The old man stared.
"And who med 'ee be, your honour, if I mebbe so bold to axe?" he said slowly.
"I? Oh—well, I have care of the Queen's purse."
"There now, and I've been talken to 'ee just as if 'ee were a knight or squire, when I med ha' known 'ee by your cut for one of the mighty o' the earth. But 'ee'll forgive a old man—ay, gone eighty year. I was born three year afore Scotch Jamie died; no sart of a king was Jamie, a wamblen loon, so I've yeard tell. And Charles One, he was well-favoured before the Lord, true, but not a man of his word. Nay, Noll Crum'ell was the right sart o' king; I mind un well. I was a trooper in his regiment, and we was as fine a set o' men as ever trod neat's leather, true, we was. I rode wi' un to Marston Moor in '44, nigh zixty year back. Ay, a right king was old Noll. And I fought in Flanders when Noll was friends with the French king; but I left that line o' life when Charles Two come back with his French madams; and now we be a-fighten the French, so 'tis said; 'twas what us Englishmen was born for, to be sure; ay, that 'tis."
Here my lord's attention was attracted towards a group of villagers approaching. They were led by a short well-set-up fellow with a humorous cast of face; his thumbs were stuck into his arm-pits, and as he walked he was singing to the accompaniment of a flute played by the man at his side. The old man looked towards him and smiled affectionately.

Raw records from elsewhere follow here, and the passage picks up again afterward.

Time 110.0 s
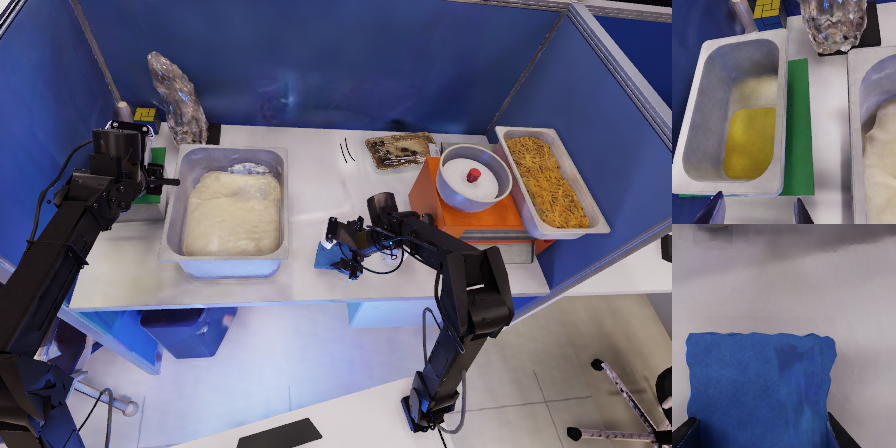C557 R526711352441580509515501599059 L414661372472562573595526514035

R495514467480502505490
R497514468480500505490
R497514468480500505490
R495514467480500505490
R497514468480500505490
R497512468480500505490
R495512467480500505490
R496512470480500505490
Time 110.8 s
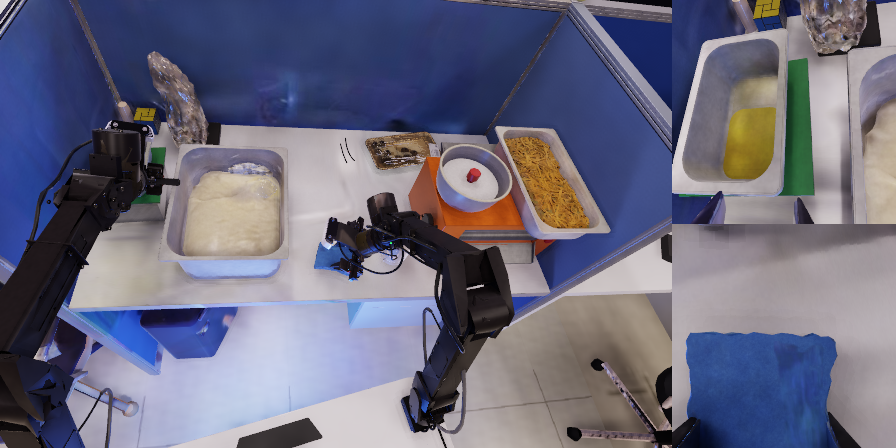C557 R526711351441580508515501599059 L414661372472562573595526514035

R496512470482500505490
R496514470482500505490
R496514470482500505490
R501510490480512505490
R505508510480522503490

"'Tis my boy a-comen," he said. "Was born in '59, your honour, the year afore Charles Two coom back; and I chrisomed un Sherebiah Stand-up-and-bless out of Nehemiah nine; a good boy, though wilful."
The boy of forty-three was singing lustily:
"'Twas on a jolly summer's morn, the twenty-first of May,
Giles Scroggins took his turmut-hoe, and with it trudged away.
For some delights in hay-makin', and some they fancies mowin',
But of all the trades as I likes best, give I the turmut hoein'.
For the fly, the fly, the fly is on the turmut;
And 'tis all my eye for we to try, to keep fly off the turmut."
"Mum, boy, mum!" said his father. "The boy has a sweet breast, your honour," he added, turning to Godolphin, "and 'tis my belief 'twill lead un into bad company in the days o' his youth. He will sing 'Sir Simon the King' and 'Bobbing Joan', and other sinful ditties. Ah! I had a good breast in my time; and you should ha' yeard Noll's men sing as we marched into Preston fight; I could sing counter to any man.—Boy, doff your hat to the Queen's purse-bearer.—Ay, 'twas psa'ms an' hymns an' speritual songs in my time, as the Book says."
"Sarvant, yer honour," said the new-comer, bobbing to Godolphin. "Feyther been taken away my good name? 'Tis a wise feyther knows his own child; feyther o' mine forgot that when he named me Sherebiah Stand-up-and-bless. Beant the fault o' my name I ha'n't took to bad courses. But there, he's a old ancient man, nigh ready for churchyard—bean't 'ee, dad?"